EBV-specific Serodiagnostic Approaches
The current market is mostly confined to the serological diagnosis of acute mono (IM) and immune status assessment (+/- screening) to define recent or prior exposure.
In part this is due to the simplicity and low cost of current serologic testing for these purposes.
A rather limited number of routine diagnostic approaches is available for most other acute and chronic (malignant) diseases in the EBV-disease spectrum.
Recent insights at the molecular level on the pathogenic interactions of EBV and its human host have resulted in the design of new EBV-specific reagents and the development of new diagnostic approaches.
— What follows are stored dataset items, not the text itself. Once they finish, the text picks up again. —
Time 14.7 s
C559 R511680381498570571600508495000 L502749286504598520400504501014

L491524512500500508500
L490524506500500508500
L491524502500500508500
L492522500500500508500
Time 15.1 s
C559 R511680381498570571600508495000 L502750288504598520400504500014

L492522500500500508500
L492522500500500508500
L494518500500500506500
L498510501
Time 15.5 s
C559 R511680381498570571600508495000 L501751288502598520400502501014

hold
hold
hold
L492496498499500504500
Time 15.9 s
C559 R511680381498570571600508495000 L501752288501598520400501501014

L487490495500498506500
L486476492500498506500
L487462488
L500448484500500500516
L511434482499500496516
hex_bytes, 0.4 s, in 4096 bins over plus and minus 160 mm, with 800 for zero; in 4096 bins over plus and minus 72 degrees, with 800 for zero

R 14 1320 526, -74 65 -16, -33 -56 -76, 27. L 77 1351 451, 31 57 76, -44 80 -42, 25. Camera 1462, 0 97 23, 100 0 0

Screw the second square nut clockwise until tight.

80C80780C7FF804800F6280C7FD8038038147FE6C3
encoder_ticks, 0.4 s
This has increased the awareness on EBV-involvement in new disease entities, allowing the development of new diagnostic approaches.
There is a clear (clinical and economical) need for more frequent EBV-specific serological testing in patients with chronic fatigue and unexplained fever, which may lead to more accurate diagnosis, resulting in improved overall patient management (accurate diagnosis and appropriate treatment) and a reduction of overall healthcare costs.
Despite the increasing awareness regarding the association of EBV with the list of diseases as depicted above, current diagnostic approaches are still rather primitive.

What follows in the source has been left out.